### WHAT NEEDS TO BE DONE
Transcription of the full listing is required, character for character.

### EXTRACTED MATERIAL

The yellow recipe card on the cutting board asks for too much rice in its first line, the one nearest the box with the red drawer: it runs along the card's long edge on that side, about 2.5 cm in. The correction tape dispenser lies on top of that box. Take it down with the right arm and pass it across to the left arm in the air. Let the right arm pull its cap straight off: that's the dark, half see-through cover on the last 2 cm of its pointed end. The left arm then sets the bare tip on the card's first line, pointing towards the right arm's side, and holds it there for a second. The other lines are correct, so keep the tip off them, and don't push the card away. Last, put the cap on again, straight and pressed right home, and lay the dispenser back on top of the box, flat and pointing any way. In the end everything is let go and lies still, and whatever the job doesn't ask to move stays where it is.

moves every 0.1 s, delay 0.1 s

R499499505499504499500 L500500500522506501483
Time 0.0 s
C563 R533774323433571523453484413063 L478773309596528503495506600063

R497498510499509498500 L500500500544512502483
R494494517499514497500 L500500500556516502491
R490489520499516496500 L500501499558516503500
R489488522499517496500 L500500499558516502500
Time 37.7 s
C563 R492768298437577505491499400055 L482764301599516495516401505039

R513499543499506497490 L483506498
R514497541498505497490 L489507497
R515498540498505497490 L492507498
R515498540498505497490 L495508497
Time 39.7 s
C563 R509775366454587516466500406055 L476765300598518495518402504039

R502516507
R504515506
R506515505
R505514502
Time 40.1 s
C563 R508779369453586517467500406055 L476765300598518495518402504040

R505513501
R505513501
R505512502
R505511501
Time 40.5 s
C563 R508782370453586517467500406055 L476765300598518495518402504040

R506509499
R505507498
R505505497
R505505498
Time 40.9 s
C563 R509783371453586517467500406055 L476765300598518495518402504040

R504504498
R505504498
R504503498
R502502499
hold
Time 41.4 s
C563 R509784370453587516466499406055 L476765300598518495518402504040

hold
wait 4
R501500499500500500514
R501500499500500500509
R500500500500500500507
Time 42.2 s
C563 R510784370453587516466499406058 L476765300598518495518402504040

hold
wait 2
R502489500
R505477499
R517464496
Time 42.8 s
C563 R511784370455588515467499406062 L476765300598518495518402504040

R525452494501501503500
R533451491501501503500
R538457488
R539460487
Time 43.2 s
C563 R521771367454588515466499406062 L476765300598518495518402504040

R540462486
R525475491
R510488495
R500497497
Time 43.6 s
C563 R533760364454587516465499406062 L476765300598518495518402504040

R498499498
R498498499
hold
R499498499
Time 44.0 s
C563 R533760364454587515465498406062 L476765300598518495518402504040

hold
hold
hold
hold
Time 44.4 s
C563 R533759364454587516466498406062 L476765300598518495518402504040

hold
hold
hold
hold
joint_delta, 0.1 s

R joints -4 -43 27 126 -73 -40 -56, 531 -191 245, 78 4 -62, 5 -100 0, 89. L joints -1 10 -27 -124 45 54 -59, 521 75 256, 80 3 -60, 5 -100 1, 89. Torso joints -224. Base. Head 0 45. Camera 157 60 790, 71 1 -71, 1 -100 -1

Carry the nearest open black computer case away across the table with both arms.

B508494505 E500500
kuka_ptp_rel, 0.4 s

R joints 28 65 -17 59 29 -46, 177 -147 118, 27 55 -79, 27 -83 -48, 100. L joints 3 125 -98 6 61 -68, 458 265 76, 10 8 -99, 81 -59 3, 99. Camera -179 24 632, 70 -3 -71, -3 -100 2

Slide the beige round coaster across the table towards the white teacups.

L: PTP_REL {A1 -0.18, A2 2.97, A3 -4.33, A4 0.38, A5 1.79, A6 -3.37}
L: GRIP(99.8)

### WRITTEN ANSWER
The yellow recipe card on the cutting board asks for too much rice in its first line, the one nearest the box with the red drawer: it runs along the card's long edge on that side, about 2.5 cm in. The correction tape dispenser lies on top of that box. Take it down with the right arm and pass it across to the left arm in the air. Let the right arm pull its cap straight off: that's the dark, half see-through cover on the last 2 cm of its pointed end. The left arm then sets the bare tip on the card's first line, pointing towards the right arm's side, and holds it there for a second. The other lines are correct, so keep the tip off them, and don't push the card away. Last, put the cap on again, straight and pressed right home, and lay the dispenser back on top of the box, flat and pointing any way. In the end everything is let go and lies still, and whatever the job doesn't ask to move stays where it is.

moves every 0.1 s, delay 0.1 s

R499499505499504499500 L500500500522506501483
Time 0.0 s
C563 R533774323433571523453484413063 L478773309596528503495506600063

R497498510499509498500 L500500500544512502483
R494494517499514497500 L500500500556516502491
R490489520499516496500 L500501499558516503500
R489488522499517496500 L500500499558516502500
Time 37.7 s
C563 R492768298437577505491499400055 L482764301599516495516401505039

R513499543499506497490 L483506498
R514497541498505497490 L489507497
R515498540498505497490 L492507498
R515498540498505497490 L495508497
Time 39.7 s
C563 R509775366454587516466500406055 L476765300598518495518402504039

R502516507
R504515506
R506515505
R505514502
Time 40.1 s
C563 R508779369453586517467500406055 L476765300598518495518402504040

R505513501
R505513501
R505512502
R505511501
Time 40.5 s
C563 R508782370453586517467500406055 L476765300598518495518402504040

R506509499
R505507498
R505505497
R505505498
Time 40.9 s
C563 R509783371453586517467500406055 L476765300598518495518402504040

R504504498
R505504498
R504503498
R502502499
hold
Time 41.4 s
C563 R509784370453587516466499406055 L476765300598518495518402504040

hold
wait 4
R501500499500500500514
R501500499500500500509
R500500500500500500507
Time 42.2 s
C563 R510784370453587516466499406058 L476765300598518495518402504040

hold
wait 2
R502489500
R505477499
R517464496
Time 42.8 s
C563 R511784370455588515467499406062 L476765300598518495518402504040

R525452494501501503500
R533451491501501503500
R538457488
R539460487
Time 43.2 s
C563 R521771367454588515466499406062 L476765300598518495518402504040

R540462486
R525475491
R510488495
R500497497
Time 43.6 s
C563 R533760364454587516465499406062 L476765300598518495518402504040

R498499498
R498498499
hold
R499498499
Time 44.0 s
C563 R533760364454587515465498406062 L476765300598518495518402504040

hold
hold
hold
hold
Time 44.4 s
C563 R533759364454587516466498406062 L476765300598518495518402504040

hold
hold
hold
hold
joint_delta, 0.1 s

R joints -4 -43 27 126 -73 -40 -56, 531 -191 245, 78 4 -62, 5 -100 0, 89. L joints -1 10 -27 -124 45 54 -59, 521 75 256, 80 3 -60, 5 -100 1, 89. Torso joints -224. Base. Head 0 45. Camera 157 60 790, 71 1 -71, 1 -100 -1

Carry the nearest open black computer case away across the table with both arms.

B508494505 E500500
kuka_ptp_rel, 0.4 s

R joints 28 65 -17 59 29 -46, 177 -147 118, 27 55 -79, 27 -83 -48, 100. L joints 3 125 -98 6 61 -68, 458 265 76, 10 8 -99, 81 -59 3, 99. Camera -179 24 632, 70 -3 -71, -3 -100 2

Slide the beige round coaster across the table towards the white teacups.

L: PTP_REL {A1 -0.18, A2 2.97, A3 -4.33, A4 0.38, A5 1.79, A6 -3.37}
L: GRIP(99.8)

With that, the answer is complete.